TOKYO - Japan's Seven & i Holdings , operator of the 7-Eleven convenience store chain, said quarterly operating profit fell by a quarter, missing analysts' estimates, as inflation hit consumer spending in Japan and North America.

The poor showing adds to pressure on the sprawling retailer to demonstrate it can improve corporate value as it fends off a proposed $47 billion buyout offer from Canada's Alimentation Couche-Tard (ACT).

Profit tumbled to 128 billion yen ($810 million) in the three months to end-November, short of an average estimate of 138 billion yen from seven analysts polled by LSEG.
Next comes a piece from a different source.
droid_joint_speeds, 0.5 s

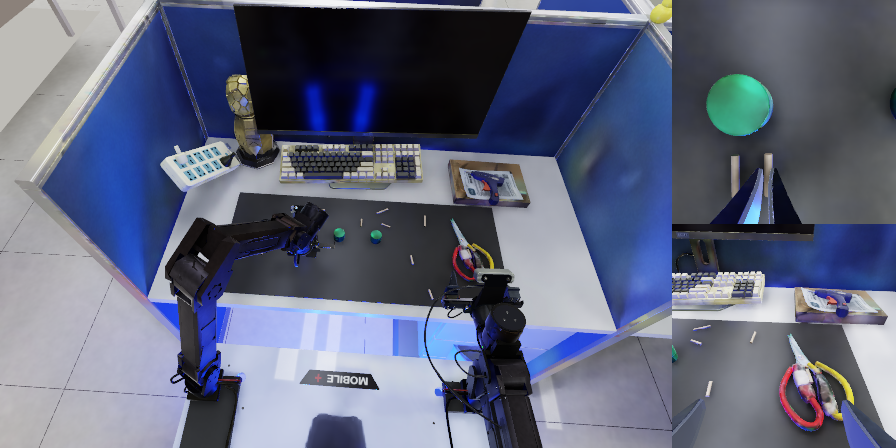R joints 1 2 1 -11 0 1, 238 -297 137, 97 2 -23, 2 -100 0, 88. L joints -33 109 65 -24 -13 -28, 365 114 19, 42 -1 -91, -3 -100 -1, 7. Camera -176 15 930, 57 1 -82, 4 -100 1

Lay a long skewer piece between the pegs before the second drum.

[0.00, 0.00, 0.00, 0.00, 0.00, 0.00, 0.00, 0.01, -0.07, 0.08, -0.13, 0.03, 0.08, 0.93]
After ACT's bid, the group's founding family started talks to take the company private for an estimated $58 billion, which would be the largest management buyout in Japanese history.

This would allow the group to continue under current management and relieve pressure to offload unprofitable assets. Some analysts have also said it may be a gambit to induce a higher bid from ACT.

The firm has also hastened plans to focus on its convenience store business by selling a range of non-core assets, among them several supermarket chains and specialist retailers.

In October, Seven & i announced it would create a separate business unit - York Holdings - to house 31 subsidiaries, for which it would solicit external investment before an eventual public offering.

Last month, it concluded the first round of bidding for the assets, with private equity giants Bain Capital and KKR each offering over $5 billion, sources said.

Seven & i retained its profit forecast of 403 billion yen in the year to the end of February. Last October, it lowered its forecast from 545 billion yen as inflation looked set to continue to hit customer spending.